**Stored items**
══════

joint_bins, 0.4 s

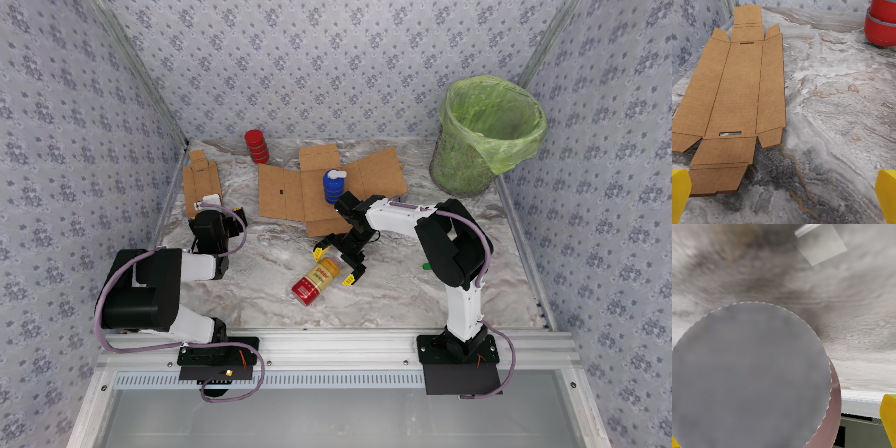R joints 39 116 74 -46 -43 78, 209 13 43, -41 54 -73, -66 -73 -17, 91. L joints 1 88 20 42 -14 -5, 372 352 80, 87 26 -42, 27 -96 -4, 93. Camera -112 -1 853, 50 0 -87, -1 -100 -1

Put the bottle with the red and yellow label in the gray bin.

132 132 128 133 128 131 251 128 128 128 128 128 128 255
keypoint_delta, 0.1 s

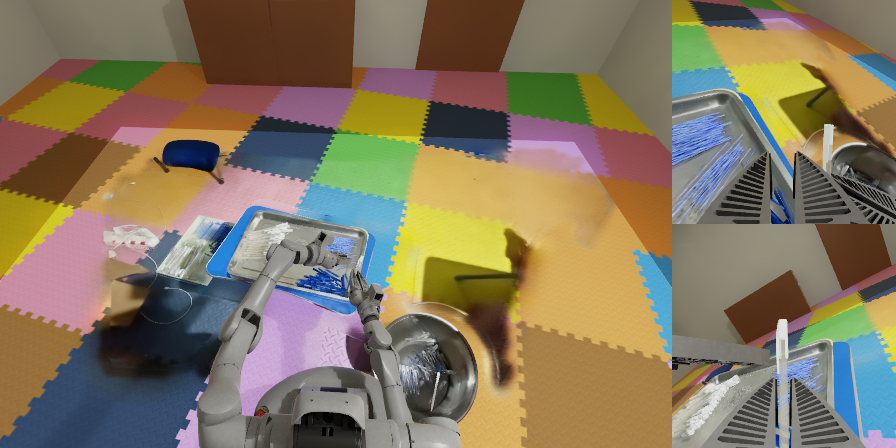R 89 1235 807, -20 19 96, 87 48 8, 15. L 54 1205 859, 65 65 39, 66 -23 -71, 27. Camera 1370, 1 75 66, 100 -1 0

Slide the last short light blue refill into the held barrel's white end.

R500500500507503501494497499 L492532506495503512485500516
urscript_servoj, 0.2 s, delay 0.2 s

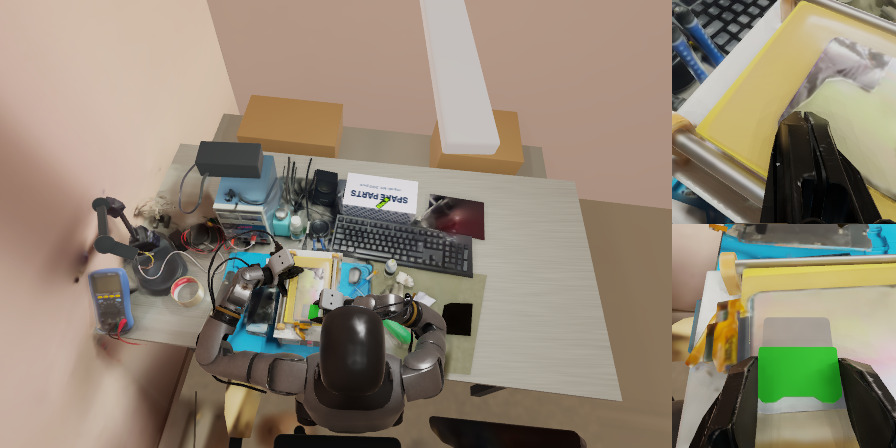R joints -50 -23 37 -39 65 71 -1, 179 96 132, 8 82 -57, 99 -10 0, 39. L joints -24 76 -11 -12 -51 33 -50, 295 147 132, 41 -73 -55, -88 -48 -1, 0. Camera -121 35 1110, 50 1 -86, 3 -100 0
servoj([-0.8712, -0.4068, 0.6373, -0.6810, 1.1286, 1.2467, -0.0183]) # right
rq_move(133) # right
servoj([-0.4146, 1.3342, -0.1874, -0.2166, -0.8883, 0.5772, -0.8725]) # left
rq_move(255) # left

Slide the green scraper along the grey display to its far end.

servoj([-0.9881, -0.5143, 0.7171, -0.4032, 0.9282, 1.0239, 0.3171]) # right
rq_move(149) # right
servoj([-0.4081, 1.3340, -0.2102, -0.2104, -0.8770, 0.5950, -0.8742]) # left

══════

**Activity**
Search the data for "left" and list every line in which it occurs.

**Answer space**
servoj([-0.4146, 1.3342, -0.1874, -0.2166, -0.8883, 0.5772, -0.8725]) # left
rq_move(255) # left
servoj([-0.4081, 1.3340, -0.2102, -0.2104, -0.8770, 0.5950, -0.8742]) # left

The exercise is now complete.